Just ahead of the rain on Saturday, Dover held its annual Dover Days celebration, during which various local businesses, churches and town departments set up booths to sell their goods, advertise their services and goods, and partake in the town’s community spirit.

Many of the booths had activities for both kids and adults. A local gym sported a rowing machine, and the various Dover-Sherborn athletes present flocked to it immediately. The gym had made a competition out of the rowing and documented the winners. As a result, many people tried to one-up the current champion; the machine was never without a crowd around it.

The Dover Church, meanwhile, spent its time constructing wheelchair ramps and looking for the help of any of the kids walking by. At one point, a little girl helped screw in one of the crossbeams, which prompted her mother to joke: “I won’t let her crack the eggs when we’re cooking, and now she’s using power tools.”

A live animal presentation, complete with snakes and frogs, got plenty of kids excited, while a “touch-a-truck” event with an ambulance had people lined up to take a look inside while healthy.

Beyond that, there was cornhole, bouncy castles, and an inflatable rock-climbing wall.

A little boy heads down one of the inflatable slides at Dover Days.

A little boy heads down one of the inflatable slides at Dover Days.

On top of the various booths, the community relished this year’s iteration of the annual Dover Dash 5K and Fun Run. The children’s race was a quick loop, though the kids did wear bib numbers, making it look very official. There were even commentators, Dover-Sherborn cross country runners Toby Sagar and Bradley Peterson, broadcasting a podcast that both encouraged people to register for the race and cheered runners on as they ran.

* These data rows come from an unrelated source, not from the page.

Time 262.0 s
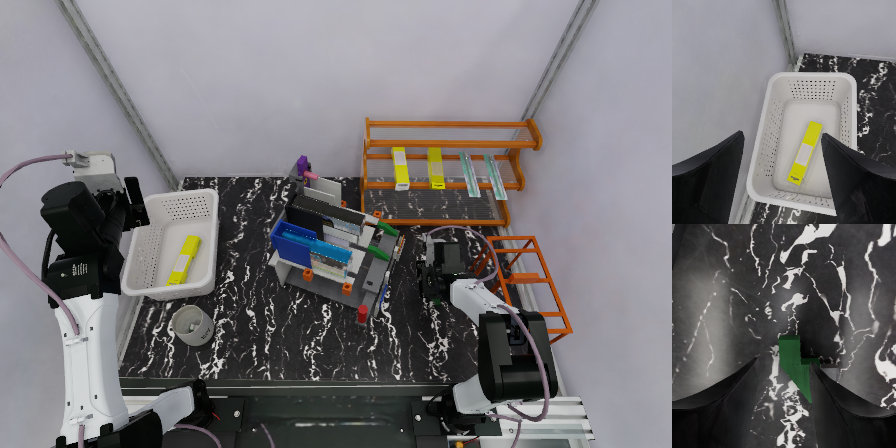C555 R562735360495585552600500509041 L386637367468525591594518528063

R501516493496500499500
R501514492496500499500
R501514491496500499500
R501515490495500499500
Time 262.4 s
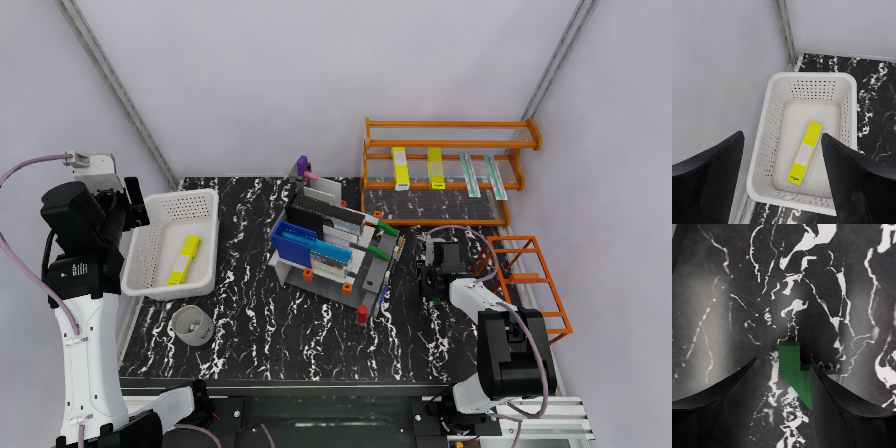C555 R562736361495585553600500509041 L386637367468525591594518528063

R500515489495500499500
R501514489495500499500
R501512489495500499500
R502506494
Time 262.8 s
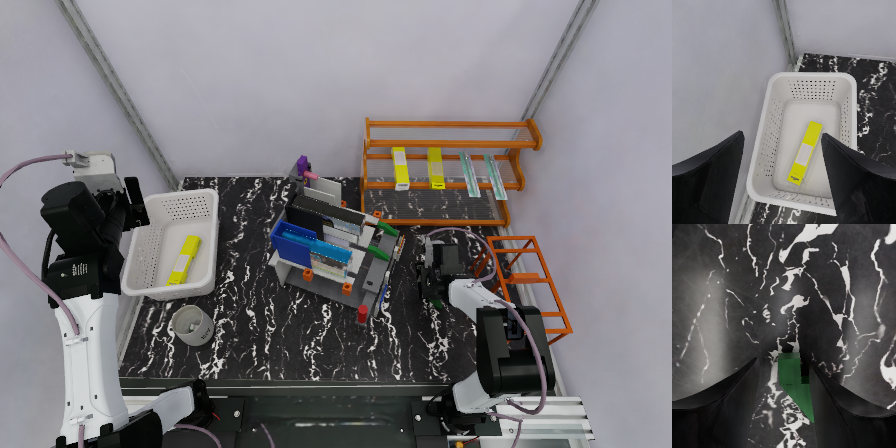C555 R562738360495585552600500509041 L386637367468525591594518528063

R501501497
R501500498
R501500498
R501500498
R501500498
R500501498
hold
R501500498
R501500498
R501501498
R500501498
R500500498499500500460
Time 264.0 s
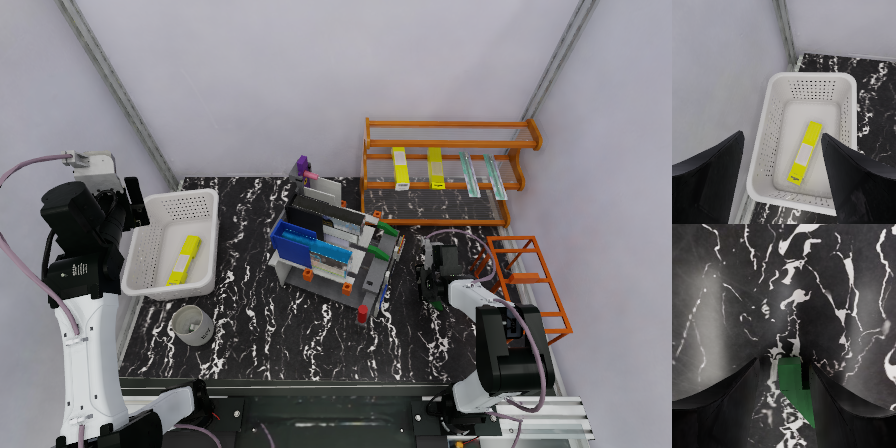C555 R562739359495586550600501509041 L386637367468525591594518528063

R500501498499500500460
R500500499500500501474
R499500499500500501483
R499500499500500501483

“We were kind of just having a podcast for fun and kind of commenting on the race,” they explained. “[We’re] trying to bring more people in, get more people to sign up for the fun run, and raise more money for the team.”

The 5K started with a DS jacket-adorned resident playing “First Call,” the melody that heralds the beginning of horse races, on trumpet. When the runners took off, the giant digital clock that had been counting down the time until the 5K began turned into the official race clock.

The winner of the Dover Dash 5K was George Doherty, a 56-year-old resident of Dover who has run twenty marathons, including fifteen Boston Marathons, all of which he ran as a qualifier. Doherty barely beat out one of his competitors; while it was not a photo finish, the second-place runner was just a couple strides away, coming down the final stretch.

“I just spent the race trying to avoid having the young guys catch me,” said Doherty. “Actually, [my time] was a little slower than I would have liked, but it got the job done.”